Newsletter 12-31-20

Dear Readers,

I’ve been away for a while. I have thought about you often and miss you. I’ve wondered about your well-being in this year of so much illness, struggle, and upheaval. I have prayed for you. Truly, I have prayed for you, especially those of you whom I know have suffered greatly due to Covid-19, for both health (physical and emotional) and economic reasons. I think it’s fair to say that everyone has been impacted in some way.

And here you are … you’ve made it to 2021! 

Maybe you’ll have to drag yourself over the finish line at 11:59:59 on December 31, 2020. But, by God, you’ve made it through this most challenging of years. For me, that’s true, quite literally. It has only been by God’s constant provision of hope and strength that I’ve managed to keep it together and, in fact, flourish creatively. The increased stillness and quiet, imposed first by stay-at-home orders and then by continued restrictions and health guidelines, did wonders for my production. Nothing like having nowhere to go and no one to see to take away all of my excuses for not keeping my butt in the chair to write. And I learned something about myself in this year of Covid-19 — that I could commit myself to something and stick with it. 

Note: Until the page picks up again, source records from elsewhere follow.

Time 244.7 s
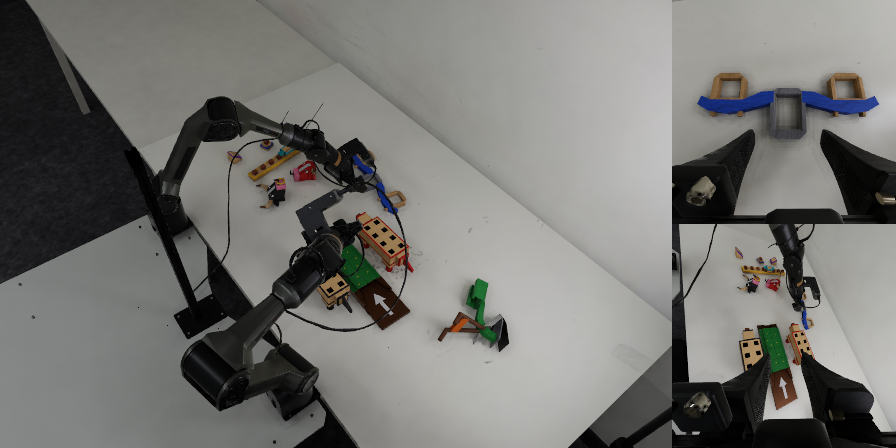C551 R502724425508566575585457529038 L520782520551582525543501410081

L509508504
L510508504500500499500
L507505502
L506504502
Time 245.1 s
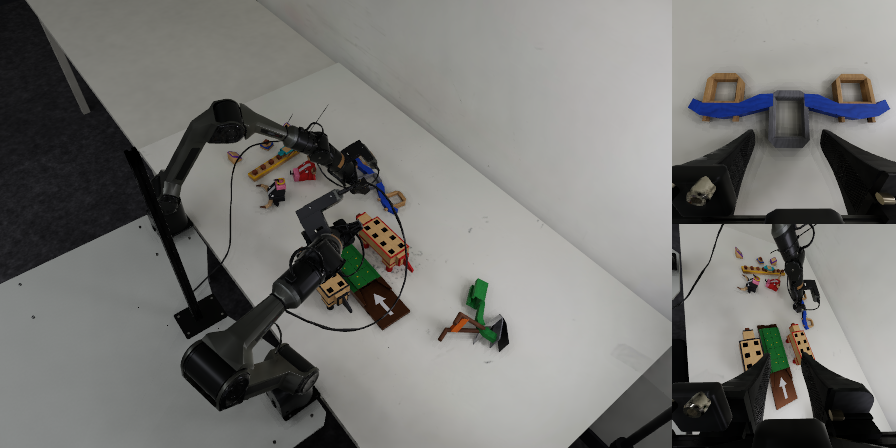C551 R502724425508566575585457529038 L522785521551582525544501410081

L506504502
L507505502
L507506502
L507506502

Three years ago, in December 2017, I completed my first semester in the MFA program in nonfiction writing at Goucher College. Then I took a break, returned in July 2019, then left again. In January 2020, I rededicated myself to finishing the MFA program and getting my graduate degree, and went on complete semesters two and three in 2020. Next Monday, January 4, 2021, I’ll start my fourth and final semester and will graduate in May.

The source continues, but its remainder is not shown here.